In vitro imaging. a Cells incubated with varying Gd (0–0.08 mM). b Corresponding T₁ relaxation times. c Small‑animal fluorescence images.

In Vivo MR and Fluorescence Imaging

In nude mice bearing nasopharyngeal carcinoma xenografts, tumour contrast improves markedly 5 min post‑injection and remains stable up to 6 h. The receptor‑blocked group shows only marginal enhancement, confirming integrin‑mediated uptake. Fluorescence imaging mirrors the MR findings, with peak tumour signal at 6 h and renal excretion evident at 6 h (Fig. 7).

In vivo imaging. a 3.0‑T MR scans pre‑injection, 30 min, 2 h, 6 h. b Fluorescence images at corresponding times.

Discussion

Integrin α_vβ₃ is highly expressed on tumour vasculature and many malignant cell types, making it a compelling target for non‑invasive imaging. Traditional Gd chelates lack tumour specificity and offer limited relaxivity. By encapsulating Gd within liposomes and decorating the surface with a cyclic RGD peptide and Cy5.5, we achieved a dual‑mode probe that combines the high spatial resolution of T₁ MR with the sensitivity of NIR fluorescence.

The probe’s r₁ of 10.5 mM^‑1 s^‑1 surpasses clinical agents, while the positive surface charge and ~60 nm size favor efficient tumour accumulation and retention. Cytotoxicity studies confirm excellent safety, with viability above 70 % even at supra‑clinical Gd doses. Importantly, the probe’s uptake correlates strongly with integrin expression levels, as shown by immunofluorescence, flow cytometry, and in vitro imaging.

In vivo data demonstrate specific tumour targeting, sustained contrast for up to 6 h, and renal clearance, indicating a favourable pharmacokinetic profile. These attributes position cRGD‑Gd‑Cy5.5 as a promising platform for real‑time, multimodal monitoring of tumour progression and metastasis.

Conclusions

The liposomal dual‑mode probe cRGD‑Gd‑Cy5.5 is a robust, safe, and highly responsive tool for targeting integrin α_vβ₃. Its superior relaxivity, specific tumour binding, and low cytotoxicity provide a solid foundation for future clinical translation in the non‑invasive, real‑time imaging of tumour metastasis.

Methods

Synthesis of cRGD‑Gd‑Cy5.5

Liposomes were prepared by dissolving lecithin, cholesterol, and DSPE‑PEG₂₀₀₀‑NH₂ in chloroform, followed by rotary evaporation to form a thin film.
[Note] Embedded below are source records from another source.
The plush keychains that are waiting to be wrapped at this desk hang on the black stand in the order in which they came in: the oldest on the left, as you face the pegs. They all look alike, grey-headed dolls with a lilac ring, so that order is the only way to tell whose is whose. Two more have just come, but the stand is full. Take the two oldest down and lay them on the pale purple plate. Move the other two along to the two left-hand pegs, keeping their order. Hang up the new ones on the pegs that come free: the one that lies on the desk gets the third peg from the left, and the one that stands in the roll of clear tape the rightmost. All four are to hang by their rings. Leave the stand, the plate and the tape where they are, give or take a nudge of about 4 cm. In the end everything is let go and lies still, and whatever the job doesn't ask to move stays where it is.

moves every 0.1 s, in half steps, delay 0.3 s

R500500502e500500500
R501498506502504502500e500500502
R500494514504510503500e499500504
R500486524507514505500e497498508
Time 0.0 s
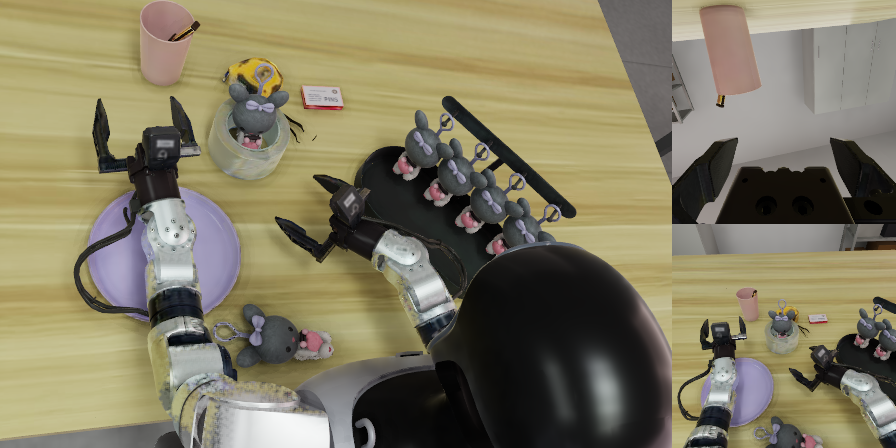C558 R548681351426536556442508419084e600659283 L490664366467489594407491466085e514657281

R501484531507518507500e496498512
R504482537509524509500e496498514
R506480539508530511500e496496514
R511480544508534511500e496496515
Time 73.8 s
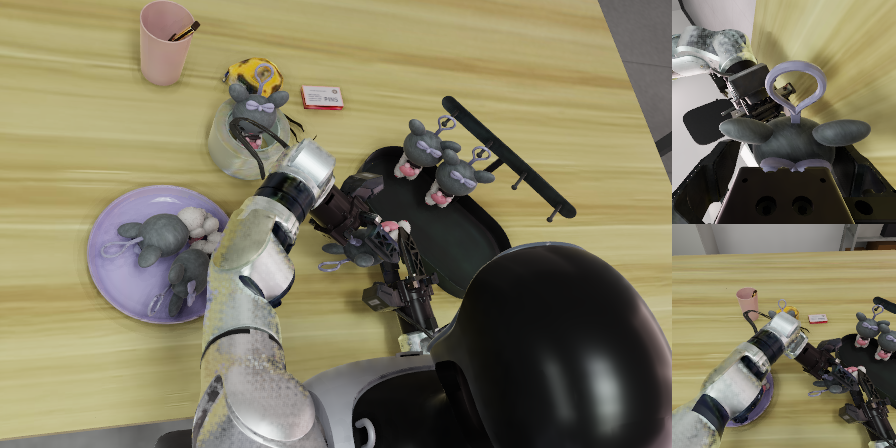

The film was hydrated with a GdCl₃ solution (10 mg) in carbonate buffer (pH 8.5) at 50 °C, then sonicated and filtered (0.22 µm) before ultrafiltration (10 kDa) to remove free Gd. RGD peptide was activated with EDC/NHS and conjugated to Cy5.5, then coupled to the liposome surface at pH 8.4. The final formulation was stored at 4 °C.

Characterization of Nanoparticles

Particle size and morphology were assessed by TEM and DLS. Optical properties were measured with a microplate reader (400–800 nm absorption, 600‑nm excitation). FT‑IR and UV‑Vis spectra confirmed surface functionalisation.

Measurement of the Relaxation Rate

Serial dilutions of the probe were scanned on a 3.0‑T MR scanner using a MOLLI sequence (TR = 5.8 ms, TE = 3.66 ms). T₁ values were extracted from 0.3 cm² ROIs and plotted against Gd concentration to calculate r₁.

Cell Culture and Cytotoxicity Assay

Human tumour and normal cell lines (A549, SUNE‑1‑5‑8F, HUVEC, MCF‑10A) were cultured in DMEM with 10 % FBS. CCK‑8 assays were performed at 50–400 µM Gd for 24 h to determine viability.

Immunofluorescence Staining and Flow Cytometry Assay of Integrin αvβ3

Cells were fixed, blocked, and incubated with anti‑αvβ3 antibody, followed by a fluorescent secondary antibody and DAPI staining. Confocal microscopy and flow cytometry (488 nm excitation) quantified surface expression.

Binding Assay of the Molecular Probe to Integrin αvβ3

Cells were incubated with the probe for 1 h, washed, and imaged by confocal microscopy to assess binding.

In Vitro MR Imaging and Fluorescence Imaging of Tumor Cells

A549 cells were incubated with varying Gd concentrations (0–0.08 mM) for 2 h, then washed, embedded in agarose, and imaged on a 3.0‑T MR scanner. Fluorescence imaging was performed on a small‑animal system.

In Vivo MR and Fluorescence Imaging

Balb/c nude mice bearing nasopharyngeal carcinoma xenografts received tail‑vein injections of 0.05 mmol Gd/kg cRGD‑Gd‑Cy5.5. MR and fluorescence imaging were performed pre‑injection, 30 min, 2 h, and 6 h post‑injection. A receptor‑blocked group received free RGD (10 mg) 1 h prior to probe injection.